一想到這些,在想到這個女人和齊滿天之間的那些緋聞,楊玉河不由得感覺有些莞爾,不過聽到後來,聽說這個女人來來回回,可能一共去做了二十多趟整容手術,從臉到屁股,差不多都整了一遍,裡裡外外花了將近上千萬在這整容手術上面,就連他也坐不住了。
這可絕對是實打實的猛料,你做整容手術不打緊,女人嘛,愛美之心,咱們都可以理解。
可是關鍵是,你這做手術的錢,到底是哪裡來的呢?將近一千多萬啊?這年頭可絕對不能算是小數目了。
「這些消息,你能確定,都是真的?」
楊玉河的手指不斷的敲擊著面前的桌面,沉著聲音,問李逸帆到。
「肯定錯不了,我那個朋友,可是親手給她磨得骨,還有墊的鼻樑,而且他現在又回韓國去了,就是去搞那些證據去了,估計用不了幾個天就能夠回來了。」
「嗯,那好,到時候你那朋友回來之後,你先檢驗一下那些證據,到時候把那些第一手證據,直接送到我的手上。接下來的事情,你就不要管了。」
楊玉河對李逸帆說道,李逸帆不由得一愣,怎麼楊叔叔要親自出手了?
「別這樣看著我,事情不是你想的那樣簡單的。范瓊芳怎麼說也是廳級幹部,不是那麼容易可以扳倒的,而且她的後面還有一個齊滿天。

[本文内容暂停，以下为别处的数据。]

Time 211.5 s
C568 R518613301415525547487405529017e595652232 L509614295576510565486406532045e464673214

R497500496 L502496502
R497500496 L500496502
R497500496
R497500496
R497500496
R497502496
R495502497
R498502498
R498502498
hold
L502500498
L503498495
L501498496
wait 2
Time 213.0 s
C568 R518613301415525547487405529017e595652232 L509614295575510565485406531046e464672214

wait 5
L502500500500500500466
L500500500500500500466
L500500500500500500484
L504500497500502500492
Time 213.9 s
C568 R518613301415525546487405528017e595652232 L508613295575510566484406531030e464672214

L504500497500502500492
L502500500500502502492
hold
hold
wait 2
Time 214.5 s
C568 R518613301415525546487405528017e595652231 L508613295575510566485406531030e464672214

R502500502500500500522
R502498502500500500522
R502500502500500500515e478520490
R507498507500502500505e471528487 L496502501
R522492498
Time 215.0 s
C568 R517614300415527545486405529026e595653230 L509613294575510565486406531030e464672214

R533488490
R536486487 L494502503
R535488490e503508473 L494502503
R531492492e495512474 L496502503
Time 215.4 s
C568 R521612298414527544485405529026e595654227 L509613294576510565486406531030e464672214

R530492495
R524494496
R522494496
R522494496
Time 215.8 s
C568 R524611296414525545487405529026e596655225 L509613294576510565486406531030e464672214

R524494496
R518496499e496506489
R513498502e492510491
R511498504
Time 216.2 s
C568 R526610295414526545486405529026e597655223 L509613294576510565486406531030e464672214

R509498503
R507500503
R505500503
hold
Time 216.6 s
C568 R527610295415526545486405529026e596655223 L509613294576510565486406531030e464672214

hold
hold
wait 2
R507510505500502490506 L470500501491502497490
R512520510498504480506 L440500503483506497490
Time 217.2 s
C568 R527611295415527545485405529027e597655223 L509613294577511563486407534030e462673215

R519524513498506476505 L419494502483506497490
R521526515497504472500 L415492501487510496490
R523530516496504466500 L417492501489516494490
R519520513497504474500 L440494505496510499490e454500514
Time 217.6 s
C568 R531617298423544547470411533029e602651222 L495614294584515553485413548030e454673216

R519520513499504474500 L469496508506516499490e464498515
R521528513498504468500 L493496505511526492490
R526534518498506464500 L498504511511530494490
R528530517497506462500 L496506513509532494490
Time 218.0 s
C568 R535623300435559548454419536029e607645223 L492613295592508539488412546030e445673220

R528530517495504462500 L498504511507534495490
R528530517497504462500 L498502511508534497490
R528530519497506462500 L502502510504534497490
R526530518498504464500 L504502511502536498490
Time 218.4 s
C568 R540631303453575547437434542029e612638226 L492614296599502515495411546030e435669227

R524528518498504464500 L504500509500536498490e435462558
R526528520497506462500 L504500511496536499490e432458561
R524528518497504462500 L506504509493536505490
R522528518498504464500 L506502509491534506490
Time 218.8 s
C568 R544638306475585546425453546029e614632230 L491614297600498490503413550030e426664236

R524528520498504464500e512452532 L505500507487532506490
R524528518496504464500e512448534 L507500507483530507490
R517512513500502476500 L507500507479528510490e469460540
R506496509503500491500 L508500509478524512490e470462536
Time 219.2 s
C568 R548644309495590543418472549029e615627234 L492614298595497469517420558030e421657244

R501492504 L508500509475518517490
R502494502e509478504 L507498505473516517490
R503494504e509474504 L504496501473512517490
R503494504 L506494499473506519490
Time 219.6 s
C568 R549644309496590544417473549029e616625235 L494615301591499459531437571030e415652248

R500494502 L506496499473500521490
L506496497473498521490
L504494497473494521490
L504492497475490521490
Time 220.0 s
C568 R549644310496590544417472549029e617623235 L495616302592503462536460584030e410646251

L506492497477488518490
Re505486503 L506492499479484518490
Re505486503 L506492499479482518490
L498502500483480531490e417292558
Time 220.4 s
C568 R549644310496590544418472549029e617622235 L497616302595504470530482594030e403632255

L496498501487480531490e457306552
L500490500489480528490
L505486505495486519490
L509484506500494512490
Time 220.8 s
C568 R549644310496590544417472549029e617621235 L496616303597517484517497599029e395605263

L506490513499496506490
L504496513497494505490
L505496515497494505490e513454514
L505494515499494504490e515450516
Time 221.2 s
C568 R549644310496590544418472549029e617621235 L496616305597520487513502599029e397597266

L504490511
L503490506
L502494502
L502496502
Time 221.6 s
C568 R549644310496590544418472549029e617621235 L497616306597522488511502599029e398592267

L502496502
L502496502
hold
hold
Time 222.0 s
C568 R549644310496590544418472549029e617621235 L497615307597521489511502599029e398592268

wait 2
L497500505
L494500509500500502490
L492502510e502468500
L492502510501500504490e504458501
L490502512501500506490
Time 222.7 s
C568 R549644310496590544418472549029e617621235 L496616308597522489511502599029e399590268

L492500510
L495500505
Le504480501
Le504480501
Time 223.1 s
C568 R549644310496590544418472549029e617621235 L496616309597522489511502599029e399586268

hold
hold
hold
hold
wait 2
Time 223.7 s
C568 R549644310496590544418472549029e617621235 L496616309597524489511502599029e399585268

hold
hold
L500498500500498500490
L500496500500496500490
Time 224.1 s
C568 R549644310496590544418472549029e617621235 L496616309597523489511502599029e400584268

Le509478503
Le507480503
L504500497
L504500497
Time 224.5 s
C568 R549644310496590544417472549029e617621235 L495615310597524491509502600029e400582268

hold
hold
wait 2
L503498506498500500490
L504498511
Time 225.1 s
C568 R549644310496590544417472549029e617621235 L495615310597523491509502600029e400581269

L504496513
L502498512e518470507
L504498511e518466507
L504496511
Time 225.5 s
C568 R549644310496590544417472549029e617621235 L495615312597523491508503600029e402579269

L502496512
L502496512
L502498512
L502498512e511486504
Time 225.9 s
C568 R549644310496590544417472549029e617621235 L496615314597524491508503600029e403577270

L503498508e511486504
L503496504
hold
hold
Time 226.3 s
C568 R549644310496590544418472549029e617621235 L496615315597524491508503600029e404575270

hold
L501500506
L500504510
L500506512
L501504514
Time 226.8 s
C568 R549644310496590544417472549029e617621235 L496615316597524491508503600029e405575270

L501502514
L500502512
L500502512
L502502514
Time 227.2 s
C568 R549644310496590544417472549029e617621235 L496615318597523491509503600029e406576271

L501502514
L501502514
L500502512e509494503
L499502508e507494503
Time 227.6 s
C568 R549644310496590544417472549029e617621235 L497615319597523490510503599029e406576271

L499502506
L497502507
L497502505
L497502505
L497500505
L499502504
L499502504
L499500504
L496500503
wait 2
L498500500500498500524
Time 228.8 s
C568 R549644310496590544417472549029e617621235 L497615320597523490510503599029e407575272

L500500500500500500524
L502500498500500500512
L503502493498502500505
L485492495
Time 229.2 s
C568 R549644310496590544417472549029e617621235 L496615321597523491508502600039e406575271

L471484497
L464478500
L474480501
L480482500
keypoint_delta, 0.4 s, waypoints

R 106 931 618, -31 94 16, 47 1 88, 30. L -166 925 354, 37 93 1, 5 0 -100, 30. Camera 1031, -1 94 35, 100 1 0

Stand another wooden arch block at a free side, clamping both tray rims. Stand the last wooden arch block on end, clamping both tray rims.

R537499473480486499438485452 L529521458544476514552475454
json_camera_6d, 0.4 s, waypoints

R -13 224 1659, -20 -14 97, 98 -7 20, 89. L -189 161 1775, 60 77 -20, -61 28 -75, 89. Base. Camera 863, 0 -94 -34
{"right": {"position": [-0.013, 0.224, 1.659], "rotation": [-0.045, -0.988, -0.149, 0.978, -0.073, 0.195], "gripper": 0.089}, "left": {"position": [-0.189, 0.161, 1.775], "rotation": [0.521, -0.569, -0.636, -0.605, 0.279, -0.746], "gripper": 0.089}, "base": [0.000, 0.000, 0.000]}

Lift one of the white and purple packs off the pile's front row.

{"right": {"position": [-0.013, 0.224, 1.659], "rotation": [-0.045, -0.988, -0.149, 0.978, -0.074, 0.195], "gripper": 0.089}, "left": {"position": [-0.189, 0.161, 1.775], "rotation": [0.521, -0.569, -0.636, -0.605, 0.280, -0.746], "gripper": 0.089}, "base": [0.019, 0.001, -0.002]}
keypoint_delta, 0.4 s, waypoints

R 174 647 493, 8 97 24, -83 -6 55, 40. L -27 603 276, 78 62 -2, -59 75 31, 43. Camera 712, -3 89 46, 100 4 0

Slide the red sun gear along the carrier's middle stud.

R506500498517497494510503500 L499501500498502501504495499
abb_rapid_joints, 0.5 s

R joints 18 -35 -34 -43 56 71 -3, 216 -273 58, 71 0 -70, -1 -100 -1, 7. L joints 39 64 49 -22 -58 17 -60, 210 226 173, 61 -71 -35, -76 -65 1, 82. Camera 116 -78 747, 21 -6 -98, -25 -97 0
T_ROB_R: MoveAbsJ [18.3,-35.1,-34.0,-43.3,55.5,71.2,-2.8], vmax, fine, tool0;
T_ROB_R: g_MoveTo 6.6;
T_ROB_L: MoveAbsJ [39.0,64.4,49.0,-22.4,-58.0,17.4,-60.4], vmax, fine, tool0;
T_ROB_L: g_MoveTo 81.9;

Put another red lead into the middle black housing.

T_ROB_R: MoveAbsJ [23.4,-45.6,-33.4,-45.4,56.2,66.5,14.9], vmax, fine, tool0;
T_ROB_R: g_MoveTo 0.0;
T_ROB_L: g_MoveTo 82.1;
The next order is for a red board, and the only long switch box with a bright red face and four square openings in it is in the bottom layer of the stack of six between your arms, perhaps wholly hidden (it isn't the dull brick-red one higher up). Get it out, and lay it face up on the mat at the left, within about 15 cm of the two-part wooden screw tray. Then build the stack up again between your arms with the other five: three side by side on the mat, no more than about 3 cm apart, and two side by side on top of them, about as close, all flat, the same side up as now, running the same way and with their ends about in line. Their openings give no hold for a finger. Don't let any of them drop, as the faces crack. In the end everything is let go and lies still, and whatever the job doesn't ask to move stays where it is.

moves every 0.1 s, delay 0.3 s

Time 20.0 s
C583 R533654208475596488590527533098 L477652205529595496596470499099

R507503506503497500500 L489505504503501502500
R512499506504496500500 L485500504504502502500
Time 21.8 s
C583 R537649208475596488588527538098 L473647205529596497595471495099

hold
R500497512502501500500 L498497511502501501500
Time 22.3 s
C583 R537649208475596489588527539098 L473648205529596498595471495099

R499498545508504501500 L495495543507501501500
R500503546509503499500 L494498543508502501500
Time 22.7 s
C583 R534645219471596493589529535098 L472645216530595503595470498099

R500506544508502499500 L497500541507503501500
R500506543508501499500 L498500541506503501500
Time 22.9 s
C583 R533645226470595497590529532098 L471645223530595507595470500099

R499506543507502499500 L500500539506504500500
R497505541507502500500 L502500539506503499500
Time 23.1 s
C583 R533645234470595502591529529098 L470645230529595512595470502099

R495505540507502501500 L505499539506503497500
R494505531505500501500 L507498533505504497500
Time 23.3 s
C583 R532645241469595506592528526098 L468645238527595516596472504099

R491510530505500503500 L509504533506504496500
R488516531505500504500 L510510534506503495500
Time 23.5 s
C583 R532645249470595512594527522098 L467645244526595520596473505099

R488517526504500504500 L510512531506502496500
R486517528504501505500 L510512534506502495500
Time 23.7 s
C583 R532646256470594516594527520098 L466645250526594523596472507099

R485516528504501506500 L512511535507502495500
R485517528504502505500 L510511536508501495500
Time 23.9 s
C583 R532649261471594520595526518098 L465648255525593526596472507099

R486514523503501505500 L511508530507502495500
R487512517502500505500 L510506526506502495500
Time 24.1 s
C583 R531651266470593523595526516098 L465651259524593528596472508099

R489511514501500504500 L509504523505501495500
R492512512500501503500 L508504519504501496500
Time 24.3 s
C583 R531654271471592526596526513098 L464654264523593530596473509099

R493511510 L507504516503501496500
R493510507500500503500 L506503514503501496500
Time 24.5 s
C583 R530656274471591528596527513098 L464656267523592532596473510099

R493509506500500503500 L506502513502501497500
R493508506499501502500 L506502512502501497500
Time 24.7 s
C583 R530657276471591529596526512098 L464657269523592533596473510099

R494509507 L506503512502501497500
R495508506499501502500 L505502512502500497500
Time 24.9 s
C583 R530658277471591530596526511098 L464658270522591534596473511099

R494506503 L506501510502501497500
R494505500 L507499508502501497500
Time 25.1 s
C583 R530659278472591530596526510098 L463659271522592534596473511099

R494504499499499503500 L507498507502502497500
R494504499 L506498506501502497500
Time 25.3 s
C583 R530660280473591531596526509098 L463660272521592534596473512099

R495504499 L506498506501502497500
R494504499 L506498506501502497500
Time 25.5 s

最關鍵的是齊滿天到中樞,可不是平調,而是高昇。雖然商務部不比他現在一任封疆大吏舒服,可是那也是中央部委裡的實權衙門口,不是那麼好糊弄的。而且青年黨和浦海那邊這次得罪了他,今後肯定也會給他一定補償的,要不然以這個人的性格,恐怕早就鬧出事情來了。而且這次我也得到了消息,這次省委的一號人物,估計會從中樞那邊調過來,據說是青年黨的人,相信他到時候也不願意看到齊滿天留下的這靳祥雲和范瓊芳在他的眼前來礙眼的吧……」
楊玉河微笑著跟李逸帆解釋道,而李逸帆則是在心裡豎起了一個大拇指,高,實在是高,這一手借刀殺人,玩的實在是夠漂亮。
而且楊玉河他沒和自己說,這次下來來北省的一號人物是誰,如果自己要是沒有重生的經驗的話,自己肯定也不會知道。
可是正因為自己有兩世為人的經驗,自己才會知道,這個人在未來的重要性和厲害的程度。
這個人可是下一個十年的時候,國內的總理大臣,一人之下萬人之上的實權大臣啊!
而楊玉河很明顯是知道這一點,他讓自己把證據交上去,但是他卻引而不發,到時候等到那位大臣一過來,就交給那位大臣來打老虎。
雖然看起來是有些借刀殺人的嫌疑,可是他這樣做,一方面是不得罪齊滿天,而另外一方面又能很巧妙的討好那個大臣,這絕對是一石三鳥之計啊。
畢竟要說等到換屆之後,誰會是北省省委裡最沒底的一個?恐怕就要數那個空降的未來總理大臣了吧?
楊玉河雖然也是京官出身,可是好歹比他先到北省撲騰了五年,在北省這邊有自己的人脈關係。
而靳祥雲和范瓊芳他們又是北省的坐地戶,是楊玉河之外的第三股勢力,最關鍵的是這些人是齊滿天留下的尾巴,恐怕那位未來的總理大臣,也不希望見到這夥人的存在吧?
拿這夥人立威,相信應該很快可以樹立起自己在北省的政治形象的!
楊玉河這一手,玩的實在是夠高明的啊!
李逸帆都不由得為楊玉河這一番安排暗自喝彩了,而且最關鍵的是,他交好那位總理大臣的話,這可是在為他自己的未來在鋪路。
要知道那位總理大臣,可是在五年之後會離開省城,回到中樞去的,這次不過是下來鍍金而已,到時候省委一號的位置自然會空出來。